Tout en rappelant l'intérêt d'avoir un débat important avec le ministre de l'agriculture et de l'alimentation sur le sujet lors de la séance publique du 12 décembre 2019, le rapporteur a proposé à la commission des affaires économiques, en accord avec Henri Cabanel, auteur de la proposition de loi, et de son groupe politique, de déposer une motion de renvoi en commission afin de disposer de davantage de temps pour investiguer, entendre, aller sur le terrain à la rencontre des acteurs mobilisés dans les dispositifs préventif dans la perspective de produire un rapport faisant état de la situation et formulant les recommandations qui s'imposent.

Cette proposition, fruit d'un accord salué par l'ensemble des membres de la commission des affaires économiques, permettra à la commission dans son ensemble, sous la houlette du rapporteur et de l'auteur de la proposition de loi, de travailler sereinement sur ce sujet complexe mais essentiel. Postérieurement à la séance publique du 12 décembre, la commission va ainsi créer un groupe de travail de douze membres relatif aux moyens mis en oeuvre par l'État en matière de prévention, d'identification et d'accompagnement des agriculteurs en situation de détresse .

Cet engagement transpartisan à ne pas se précipiter pour travailler toute la complexité du sujet, de manière collégiale, en faisant fi de toute querelle politicienne, laisse présager un rapport attendu, qui, dans quelques mois, proposera des solutions pour améliorer ce que l'État propose en matière de prévention du suicide des agriculteurs.

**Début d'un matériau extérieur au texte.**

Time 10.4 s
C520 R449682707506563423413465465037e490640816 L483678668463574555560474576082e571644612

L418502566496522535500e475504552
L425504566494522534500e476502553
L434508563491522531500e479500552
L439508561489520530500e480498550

Lors de sa réunion du mercredi 4 décembre 2019, sur proposition de son rapporteur, la commission des affaires économiques a acté le dépôt d'une motion tendant au renvoi en commission de la proposition de loi n° 746 (2018-2019) de Henri Cabanel et plusieurs de ses collègues visant à prévenir le suicide des agriculteurs.

En conséquence, elle n'a pas adopté de texte.

En application du premier alinéa de l'article 42 de la Constitution, la discussion portera en séance sur le texte de la proposition de loi déposée sur le Bureau du Sénat.